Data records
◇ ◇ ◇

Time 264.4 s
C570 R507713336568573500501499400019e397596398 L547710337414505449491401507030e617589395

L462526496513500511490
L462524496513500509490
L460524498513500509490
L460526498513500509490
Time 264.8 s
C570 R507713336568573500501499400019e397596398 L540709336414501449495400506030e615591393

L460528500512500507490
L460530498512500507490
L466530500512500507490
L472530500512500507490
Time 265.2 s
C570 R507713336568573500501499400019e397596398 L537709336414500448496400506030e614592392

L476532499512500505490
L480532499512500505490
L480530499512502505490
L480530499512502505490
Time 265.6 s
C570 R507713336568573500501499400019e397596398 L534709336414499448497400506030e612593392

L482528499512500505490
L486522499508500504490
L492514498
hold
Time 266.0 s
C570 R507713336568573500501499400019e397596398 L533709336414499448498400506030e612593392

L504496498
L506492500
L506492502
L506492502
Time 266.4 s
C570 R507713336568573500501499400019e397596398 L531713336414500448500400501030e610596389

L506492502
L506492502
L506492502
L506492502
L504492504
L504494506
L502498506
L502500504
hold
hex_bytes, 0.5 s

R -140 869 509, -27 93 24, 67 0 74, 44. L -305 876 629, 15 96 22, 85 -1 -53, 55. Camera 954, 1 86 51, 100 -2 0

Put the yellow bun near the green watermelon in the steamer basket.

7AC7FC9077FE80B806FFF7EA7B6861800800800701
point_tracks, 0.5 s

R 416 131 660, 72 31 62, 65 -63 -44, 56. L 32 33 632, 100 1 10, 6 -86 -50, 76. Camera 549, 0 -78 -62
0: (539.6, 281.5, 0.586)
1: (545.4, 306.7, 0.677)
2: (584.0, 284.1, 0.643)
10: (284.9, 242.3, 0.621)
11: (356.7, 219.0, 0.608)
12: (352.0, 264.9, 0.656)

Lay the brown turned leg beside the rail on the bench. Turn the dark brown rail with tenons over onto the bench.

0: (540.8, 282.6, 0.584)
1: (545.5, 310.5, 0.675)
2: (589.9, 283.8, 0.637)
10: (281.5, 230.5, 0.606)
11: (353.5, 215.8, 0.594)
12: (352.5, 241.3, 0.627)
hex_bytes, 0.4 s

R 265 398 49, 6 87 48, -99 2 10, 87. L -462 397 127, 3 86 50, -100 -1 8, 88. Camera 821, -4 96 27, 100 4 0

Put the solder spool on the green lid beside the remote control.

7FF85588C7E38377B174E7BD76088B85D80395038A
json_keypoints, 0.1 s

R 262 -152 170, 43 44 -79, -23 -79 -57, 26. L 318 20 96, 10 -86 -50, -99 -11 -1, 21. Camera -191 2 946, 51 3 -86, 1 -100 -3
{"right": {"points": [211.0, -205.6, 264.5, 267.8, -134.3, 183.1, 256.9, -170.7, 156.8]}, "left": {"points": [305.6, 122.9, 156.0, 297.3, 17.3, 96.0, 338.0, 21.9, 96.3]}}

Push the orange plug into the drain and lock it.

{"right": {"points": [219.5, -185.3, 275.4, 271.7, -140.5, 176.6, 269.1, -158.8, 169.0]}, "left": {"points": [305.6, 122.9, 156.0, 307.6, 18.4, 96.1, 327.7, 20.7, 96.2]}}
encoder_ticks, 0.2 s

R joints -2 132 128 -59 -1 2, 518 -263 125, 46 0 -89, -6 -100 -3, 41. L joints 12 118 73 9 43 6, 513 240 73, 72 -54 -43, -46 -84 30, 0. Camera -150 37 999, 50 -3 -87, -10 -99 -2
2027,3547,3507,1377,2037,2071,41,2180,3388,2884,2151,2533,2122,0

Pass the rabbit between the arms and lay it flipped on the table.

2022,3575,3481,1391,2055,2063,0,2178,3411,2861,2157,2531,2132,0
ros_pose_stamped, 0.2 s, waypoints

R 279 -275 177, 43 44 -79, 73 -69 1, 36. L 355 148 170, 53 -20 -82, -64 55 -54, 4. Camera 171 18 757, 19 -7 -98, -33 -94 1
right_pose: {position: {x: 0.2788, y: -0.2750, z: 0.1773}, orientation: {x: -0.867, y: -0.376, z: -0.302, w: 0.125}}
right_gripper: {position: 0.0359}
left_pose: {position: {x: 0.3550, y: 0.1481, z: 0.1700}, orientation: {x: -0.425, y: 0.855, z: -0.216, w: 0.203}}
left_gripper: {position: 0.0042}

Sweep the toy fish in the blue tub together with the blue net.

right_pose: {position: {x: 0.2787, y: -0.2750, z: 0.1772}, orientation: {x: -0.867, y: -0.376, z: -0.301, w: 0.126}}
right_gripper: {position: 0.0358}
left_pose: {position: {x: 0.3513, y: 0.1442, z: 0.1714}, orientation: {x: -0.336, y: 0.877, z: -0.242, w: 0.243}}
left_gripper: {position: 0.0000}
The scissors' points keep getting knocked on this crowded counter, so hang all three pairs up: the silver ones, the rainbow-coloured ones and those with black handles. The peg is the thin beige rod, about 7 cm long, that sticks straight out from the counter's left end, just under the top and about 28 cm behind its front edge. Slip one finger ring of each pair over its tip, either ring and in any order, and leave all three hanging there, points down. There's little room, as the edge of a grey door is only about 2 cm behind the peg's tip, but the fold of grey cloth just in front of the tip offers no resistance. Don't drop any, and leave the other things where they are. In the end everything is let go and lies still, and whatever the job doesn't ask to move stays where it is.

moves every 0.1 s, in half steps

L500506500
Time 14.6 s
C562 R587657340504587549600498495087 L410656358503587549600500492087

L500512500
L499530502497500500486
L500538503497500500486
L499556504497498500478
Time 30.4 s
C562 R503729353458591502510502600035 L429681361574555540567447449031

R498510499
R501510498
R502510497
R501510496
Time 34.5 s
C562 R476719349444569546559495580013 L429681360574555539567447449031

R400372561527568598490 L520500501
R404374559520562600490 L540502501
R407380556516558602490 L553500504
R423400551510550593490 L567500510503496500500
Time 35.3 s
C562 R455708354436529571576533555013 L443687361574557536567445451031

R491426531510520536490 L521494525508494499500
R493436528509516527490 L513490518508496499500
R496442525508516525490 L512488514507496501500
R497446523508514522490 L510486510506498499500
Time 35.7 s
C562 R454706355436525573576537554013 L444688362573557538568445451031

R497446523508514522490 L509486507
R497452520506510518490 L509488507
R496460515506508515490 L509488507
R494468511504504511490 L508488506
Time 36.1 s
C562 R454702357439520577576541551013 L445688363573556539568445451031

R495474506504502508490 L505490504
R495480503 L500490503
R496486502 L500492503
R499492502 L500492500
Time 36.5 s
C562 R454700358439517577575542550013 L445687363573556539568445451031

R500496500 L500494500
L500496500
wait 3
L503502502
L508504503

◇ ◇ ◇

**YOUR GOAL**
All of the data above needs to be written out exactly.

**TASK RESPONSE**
Time 264.4 s
C570 R507713336568573500501499400019e397596398 L547710337414505449491401507030e617589395

L462526496513500511490
L462524496513500509490
L460524498513500509490
L460526498513500509490
Time 264.8 s
C570 R507713336568573500501499400019e397596398 L540709336414501449495400506030e615591393

L460528500512500507490
L460530498512500507490
L466530500512500507490
L472530500512500507490
Time 265.2 s
C570 R507713336568573500501499400019e397596398 L537709336414500448496400506030e614592392

L476532499512500505490
L480532499512500505490
L480530499512502505490
L480530499512502505490
Time 265.6 s
C570 R507713336568573500501499400019e397596398 L534709336414499448497400506030e612593392

L482528499512500505490
L486522499508500504490
L492514498
hold
Time 266.0 s
C570 R507713336568573500501499400019e397596398 L533709336414499448498400506030e612593392

L504496498
L506492500
L506492502
L506492502
Time 266.4 s
C570 R507713336568573500501499400019e397596398 L531713336414500448500400501030e610596389

L506492502
L506492502
L506492502
L506492502
L504492504
L504494506
L502498506
L502500504
hold
hex_bytes, 0.5 s

R -140 869 509, -27 93 24, 67 0 74, 44. L -305 876 629, 15 96 22, 85 -1 -53, 55. Camera 954, 1 86 51, 100 -2 0

Put the yellow bun near the green watermelon in the steamer basket.

7AC7FC9077FE80B806FFF7EA7B6861800800800701
point_tracks, 0.5 s

R 416 131 660, 72 31 62, 65 -63 -44, 56. L 32 33 632, 100 1 10, 6 -86 -50, 76. Camera 549, 0 -78 -62
0: (539.6, 281.5, 0.586)
1: (545.4, 306.7, 0.677)
2: (584.0, 284.1, 0.643)
10: (284.9, 242.3, 0.621)
11: (356.7, 219.0, 0.608)
12: (352.0, 264.9, 0.656)

Lay the brown turned leg beside the rail on the bench. Turn the dark brown rail with tenons over onto the bench.

0: (540.8, 282.6, 0.584)
1: (545.5, 310.5, 0.675)
2: (589.9, 283.8, 0.637)
10: (281.5, 230.5, 0.606)
11: (353.5, 215.8, 0.594)
12: (352.5, 241.3, 0.627)
hex_bytes, 0.4 s

R 265 398 49, 6 87 48, -99 2 10, 87. L -462 397 127, 3 86 50, -100 -1 8, 88. Camera 821, -4 96 27, 100 4 0

Put the solder spool on the green lid beside the remote control.

7FF85588C7E38377B174E7BD76088B85D80395038A
json_keypoints, 0.1 s

R 262 -152 170, 43 44 -79, -23 -79 -57, 26. L 318 20 96, 10 -86 -50, -99 -11 -1, 21. Camera -191 2 946, 51 3 -86, 1 -100 -3
{"right": {"points": [211.0, -205.6, 264.5, 267.8, -134.3, 183.1, 256.9, -170.7, 156.8]}, "left": {"points": [305.6, 122.9, 156.0, 297.3, 17.3, 96.0, 338.0, 21.9, 96.3]}}

Push the orange plug into the drain and lock it.

{"right": {"points": [219.5, -185.3, 275.4, 271.7, -140.5, 176.6, 269.1, -158.8, 169.0]}, "left": {"points": [305.6, 122.9, 156.0, 307.6, 18.4, 96.1, 327.7, 20.7, 96.2]}}
encoder_ticks, 0.2 s

R joints -2 132 128 -59 -1 2, 518 -263 125, 46 0 -89, -6 -100 -3, 41. L joints 12 118 73 9 43 6, 513 240 73, 72 -54 -43, -46 -84 30, 0. Camera -150 37 999, 50 -3 -87, -10 -99 -2
2027,3547,3507,1377,2037,2071,41,2180,3388,2884,2151,2533,2122,0

Pass the rabbit between the arms and lay it flipped on the table.

2022,3575,3481,1391,2055,2063,0,2178,3411,2861,2157,2531,2132,0
ros_pose_stamped, 0.2 s, waypoints

R 279 -275 177, 43 44 -79, 73 -69 1, 36. L 355 148 170, 53 -20 -82, -64 55 -54, 4. Camera 171 18 757, 19 -7 -98, -33 -94 1
right_pose: {position: {x: 0.2788, y: -0.2750, z: 0.1773}, orientation: {x: -0.867, y: -0.376, z: -0.302, w: 0.125}}
right_gripper: {position: 0.0359}
left_pose: {position: {x: 0.3550, y: 0.1481, z: 0.1700}, orientation: {x: -0.425, y: 0.855, z: -0.216, w: 0.203}}
left_gripper: {position: 0.0042}

Sweep the toy fish in the blue tub together with the blue net.

right_pose: {position: {x: 0.2787, y: -0.2750, z: 0.1772}, orientation: {x: -0.867, y: -0.376, z: -0.301, w: 0.126}}
right_gripper: {position: 0.0358}
left_pose: {position: {x: 0.3513, y: 0.1442, z: 0.1714}, orientation: {x: -0.336, y: 0.877, z: -0.242, w: 0.243}}
left_gripper: {position: 0.0000}
The scissors' points keep getting knocked on this crowded counter, so hang all three pairs up: the silver ones, the rainbow-coloured ones and those with black handles. The peg is the thin beige rod, about 7 cm long, that sticks straight out from the counter's left end, just under the top and about 28 cm behind its front edge. Slip one finger ring of each pair over its tip, either ring and in any order, and leave all three hanging there, points down. There's little room, as the edge of a grey door is only about 2 cm behind the peg's tip, but the fold of grey cloth just in front of the tip offers no resistance. Don't drop any, and leave the other things where they are. In the end everything is let go and lies still, and whatever the job doesn't ask to move stays where it is.

moves every 0.1 s, in half steps

L500506500
Time 14.6 s
C562 R587657340504587549600498495087 L410656358503587549600500492087

L500512500
L499530502497500500486
L500538503497500500486
L499556504497498500478
Time 30.4 s
C562 R503729353458591502510502600035 L429681361574555540567447449031

R498510499
R501510498
R502510497
R501510496
Time 34.5 s
C562 R476719349444569546559495580013 L429681360574555539567447449031

R400372561527568598490 L520500501
R404374559520562600490 L540502501
R407380556516558602490 L553500504
R423400551510550593490 L567500510503496500500
Time 35.3 s
C562 R455708354436529571576533555013 L443687361574557536567445451031

R491426531510520536490 L521494525508494499500
R493436528509516527490 L513490518508496499500
R496442525508516525490 L512488514507496501500
R497446523508514522490 L510486510506498499500
Time 35.7 s
C562 R454706355436525573576537554013 L444688362573557538568445451031

R497446523508514522490 L509486507
R497452520506510518490 L509488507
R496460515506508515490 L509488507
R494468511504504511490 L508488506
Time 36.1 s
C562 R454702357439520577576541551013 L445688363573556539568445451031

R495474506504502508490 L505490504
R495480503 L500490503
R496486502 L500492503
R499492502 L500492500
Time 36.5 s
C562 R454700358439517577575542550013 L445687363573556539568445451031

R500496500 L500494500
L500496500
wait 3
L503502502
L508504503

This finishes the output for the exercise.